Incidentele loongroei negatief
Door cao-afspraken groeit de beloning van werknemers gebruikelijk ieder jaar met een klein percentage. Voor veel werknemers stijgen de brutolonen harder dan de afgesproken cao-loongroei door bijvoorbeeld een extra periodiek, een promotie of een bonus. In de macrostatistieken bleef de groei van de brutolonen de afgelopen jaren echter achter bij de cao-loongroei. Tussen 2014 en 2018 was de groei van de brutolonen jaarlijks gemiddeld 0,5 procentpunt lager dan de cao-loongroei.
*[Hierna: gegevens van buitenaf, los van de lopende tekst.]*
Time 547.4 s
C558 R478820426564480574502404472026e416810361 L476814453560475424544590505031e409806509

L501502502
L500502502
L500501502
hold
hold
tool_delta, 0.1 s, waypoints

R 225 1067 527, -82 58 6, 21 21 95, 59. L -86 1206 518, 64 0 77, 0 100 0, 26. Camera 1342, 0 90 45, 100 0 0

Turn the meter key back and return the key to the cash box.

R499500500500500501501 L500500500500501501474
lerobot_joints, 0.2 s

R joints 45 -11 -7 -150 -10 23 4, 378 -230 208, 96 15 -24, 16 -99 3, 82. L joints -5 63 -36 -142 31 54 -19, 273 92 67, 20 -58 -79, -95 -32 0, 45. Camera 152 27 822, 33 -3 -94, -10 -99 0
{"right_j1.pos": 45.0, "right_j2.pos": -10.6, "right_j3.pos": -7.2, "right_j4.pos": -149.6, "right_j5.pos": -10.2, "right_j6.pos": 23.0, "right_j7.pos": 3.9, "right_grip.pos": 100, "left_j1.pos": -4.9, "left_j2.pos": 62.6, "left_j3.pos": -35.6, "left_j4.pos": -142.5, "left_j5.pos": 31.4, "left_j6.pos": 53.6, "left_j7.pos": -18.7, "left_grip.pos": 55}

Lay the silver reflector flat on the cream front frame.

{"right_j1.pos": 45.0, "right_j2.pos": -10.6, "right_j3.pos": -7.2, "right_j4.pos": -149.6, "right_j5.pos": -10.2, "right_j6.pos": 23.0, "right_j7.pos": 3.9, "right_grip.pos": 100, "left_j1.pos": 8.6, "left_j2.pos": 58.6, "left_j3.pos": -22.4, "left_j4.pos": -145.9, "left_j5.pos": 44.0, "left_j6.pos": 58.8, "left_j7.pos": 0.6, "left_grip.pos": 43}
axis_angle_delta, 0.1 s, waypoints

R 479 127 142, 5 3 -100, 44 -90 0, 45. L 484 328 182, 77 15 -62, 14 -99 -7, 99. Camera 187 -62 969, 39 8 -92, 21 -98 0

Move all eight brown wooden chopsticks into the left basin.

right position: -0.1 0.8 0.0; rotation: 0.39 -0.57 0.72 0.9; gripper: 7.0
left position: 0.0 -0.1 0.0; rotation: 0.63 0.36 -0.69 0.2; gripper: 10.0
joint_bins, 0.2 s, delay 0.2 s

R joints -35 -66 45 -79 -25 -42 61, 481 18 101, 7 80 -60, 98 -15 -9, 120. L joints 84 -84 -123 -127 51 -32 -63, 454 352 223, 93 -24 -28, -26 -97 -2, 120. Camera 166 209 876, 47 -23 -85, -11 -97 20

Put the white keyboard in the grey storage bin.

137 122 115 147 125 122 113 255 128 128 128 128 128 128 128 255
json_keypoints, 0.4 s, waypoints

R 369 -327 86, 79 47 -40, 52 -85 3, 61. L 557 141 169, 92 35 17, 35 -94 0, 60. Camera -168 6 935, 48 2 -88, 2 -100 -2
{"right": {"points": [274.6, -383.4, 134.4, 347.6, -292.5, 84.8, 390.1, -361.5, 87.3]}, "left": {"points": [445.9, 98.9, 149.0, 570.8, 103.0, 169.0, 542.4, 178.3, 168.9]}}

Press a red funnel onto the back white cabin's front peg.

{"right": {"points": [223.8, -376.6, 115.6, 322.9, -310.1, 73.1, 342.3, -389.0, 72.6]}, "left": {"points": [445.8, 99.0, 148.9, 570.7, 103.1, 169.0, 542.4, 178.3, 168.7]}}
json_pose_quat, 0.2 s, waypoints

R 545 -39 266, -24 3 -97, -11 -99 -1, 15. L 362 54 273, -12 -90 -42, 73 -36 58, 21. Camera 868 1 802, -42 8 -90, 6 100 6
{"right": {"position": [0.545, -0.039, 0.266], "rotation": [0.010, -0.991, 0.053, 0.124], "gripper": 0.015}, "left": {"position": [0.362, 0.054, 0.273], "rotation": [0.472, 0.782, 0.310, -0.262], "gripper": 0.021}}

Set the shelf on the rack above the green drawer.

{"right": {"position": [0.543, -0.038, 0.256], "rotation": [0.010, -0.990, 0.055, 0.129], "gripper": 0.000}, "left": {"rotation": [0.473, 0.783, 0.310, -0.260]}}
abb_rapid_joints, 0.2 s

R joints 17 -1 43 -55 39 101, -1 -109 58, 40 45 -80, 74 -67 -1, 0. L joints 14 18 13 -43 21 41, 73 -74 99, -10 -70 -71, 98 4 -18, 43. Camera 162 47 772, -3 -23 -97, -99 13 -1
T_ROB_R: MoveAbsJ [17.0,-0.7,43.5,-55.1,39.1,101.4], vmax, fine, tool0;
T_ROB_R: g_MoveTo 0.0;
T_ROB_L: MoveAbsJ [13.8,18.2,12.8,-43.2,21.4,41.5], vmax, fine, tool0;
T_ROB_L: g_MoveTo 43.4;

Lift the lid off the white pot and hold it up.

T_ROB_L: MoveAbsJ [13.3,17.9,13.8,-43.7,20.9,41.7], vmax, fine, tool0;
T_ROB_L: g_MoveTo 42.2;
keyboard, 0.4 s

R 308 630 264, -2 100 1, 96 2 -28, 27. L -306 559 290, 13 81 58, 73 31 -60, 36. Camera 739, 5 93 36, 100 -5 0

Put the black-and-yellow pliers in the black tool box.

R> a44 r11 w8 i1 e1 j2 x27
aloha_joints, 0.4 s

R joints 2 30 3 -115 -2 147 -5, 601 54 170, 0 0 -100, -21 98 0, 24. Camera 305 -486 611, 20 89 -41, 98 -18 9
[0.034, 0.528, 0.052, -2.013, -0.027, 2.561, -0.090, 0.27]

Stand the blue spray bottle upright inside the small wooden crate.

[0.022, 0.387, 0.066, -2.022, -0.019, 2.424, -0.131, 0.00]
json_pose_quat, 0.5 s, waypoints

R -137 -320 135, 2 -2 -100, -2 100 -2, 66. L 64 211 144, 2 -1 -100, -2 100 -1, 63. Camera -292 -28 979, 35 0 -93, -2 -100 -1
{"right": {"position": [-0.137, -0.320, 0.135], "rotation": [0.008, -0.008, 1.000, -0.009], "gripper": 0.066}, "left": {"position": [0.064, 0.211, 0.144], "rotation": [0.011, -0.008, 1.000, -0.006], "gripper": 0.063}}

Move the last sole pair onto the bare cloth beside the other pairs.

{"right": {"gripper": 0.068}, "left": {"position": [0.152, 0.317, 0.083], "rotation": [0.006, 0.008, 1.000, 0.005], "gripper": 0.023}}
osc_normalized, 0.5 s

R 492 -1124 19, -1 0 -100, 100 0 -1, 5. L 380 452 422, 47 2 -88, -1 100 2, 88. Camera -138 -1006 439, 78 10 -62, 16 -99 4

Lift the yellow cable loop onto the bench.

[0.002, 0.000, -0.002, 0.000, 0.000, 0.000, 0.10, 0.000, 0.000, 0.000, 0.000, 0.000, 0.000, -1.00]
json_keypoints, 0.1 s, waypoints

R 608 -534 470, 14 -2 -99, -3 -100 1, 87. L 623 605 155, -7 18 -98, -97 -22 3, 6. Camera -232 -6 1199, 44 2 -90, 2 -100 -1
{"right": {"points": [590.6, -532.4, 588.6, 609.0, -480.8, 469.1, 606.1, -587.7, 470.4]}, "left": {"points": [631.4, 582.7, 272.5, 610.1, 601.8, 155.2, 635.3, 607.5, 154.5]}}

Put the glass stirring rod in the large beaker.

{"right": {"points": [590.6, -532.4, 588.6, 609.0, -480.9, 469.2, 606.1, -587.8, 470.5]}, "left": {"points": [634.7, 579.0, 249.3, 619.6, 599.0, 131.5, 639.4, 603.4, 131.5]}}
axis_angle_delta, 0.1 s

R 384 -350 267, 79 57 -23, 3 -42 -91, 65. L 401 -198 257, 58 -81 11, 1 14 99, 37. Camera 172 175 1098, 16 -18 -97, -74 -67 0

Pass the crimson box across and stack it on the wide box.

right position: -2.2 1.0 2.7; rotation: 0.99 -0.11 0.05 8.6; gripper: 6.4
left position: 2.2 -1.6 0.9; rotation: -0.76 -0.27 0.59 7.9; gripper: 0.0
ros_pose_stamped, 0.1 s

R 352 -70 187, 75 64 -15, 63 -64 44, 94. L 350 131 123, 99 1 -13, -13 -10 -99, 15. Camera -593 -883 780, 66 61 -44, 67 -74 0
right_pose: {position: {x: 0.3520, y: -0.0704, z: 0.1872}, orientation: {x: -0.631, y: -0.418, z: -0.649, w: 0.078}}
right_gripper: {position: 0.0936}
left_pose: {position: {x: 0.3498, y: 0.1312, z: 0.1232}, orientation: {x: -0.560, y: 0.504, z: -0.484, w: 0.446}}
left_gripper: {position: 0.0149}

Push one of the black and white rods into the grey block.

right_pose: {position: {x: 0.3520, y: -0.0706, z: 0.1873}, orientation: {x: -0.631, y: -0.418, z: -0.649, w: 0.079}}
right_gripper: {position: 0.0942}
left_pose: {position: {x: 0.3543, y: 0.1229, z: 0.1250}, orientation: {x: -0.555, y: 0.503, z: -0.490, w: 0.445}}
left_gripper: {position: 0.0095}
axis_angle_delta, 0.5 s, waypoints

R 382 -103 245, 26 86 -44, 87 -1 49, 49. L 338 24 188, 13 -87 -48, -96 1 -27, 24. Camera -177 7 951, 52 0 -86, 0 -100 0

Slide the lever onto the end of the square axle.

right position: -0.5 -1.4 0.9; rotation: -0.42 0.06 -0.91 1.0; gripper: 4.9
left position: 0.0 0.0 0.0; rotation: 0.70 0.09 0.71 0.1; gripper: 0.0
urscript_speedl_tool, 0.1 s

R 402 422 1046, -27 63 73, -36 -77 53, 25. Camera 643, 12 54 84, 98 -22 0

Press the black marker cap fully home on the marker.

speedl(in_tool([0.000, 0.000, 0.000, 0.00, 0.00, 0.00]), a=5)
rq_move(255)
Dat is opmerkelijk, omdat tijdens eerdere perioden van toenemende krapte op de arbeidsmarkt de brutolonen doorgaans juist harder stegen dan de cao-lonen.
Het verschil tussen bruto-loongroei en cao-loongroei is de bijdrage van het incidentele loon, kortweg de incidentele loongroei. Op macroniveau kan deze worden uitgesplitst in twee componenten: (i) additionele en/of resultaatafhankelijke individuele beloningen op microniveau en (ii) samenstellingseffecten op macroniveau. Met een nieuwe dataset en via verschillende decompositie-analyses is de recente ontwikkeling van de incidentele loongroei door CPB en DNB onder de loep genomen.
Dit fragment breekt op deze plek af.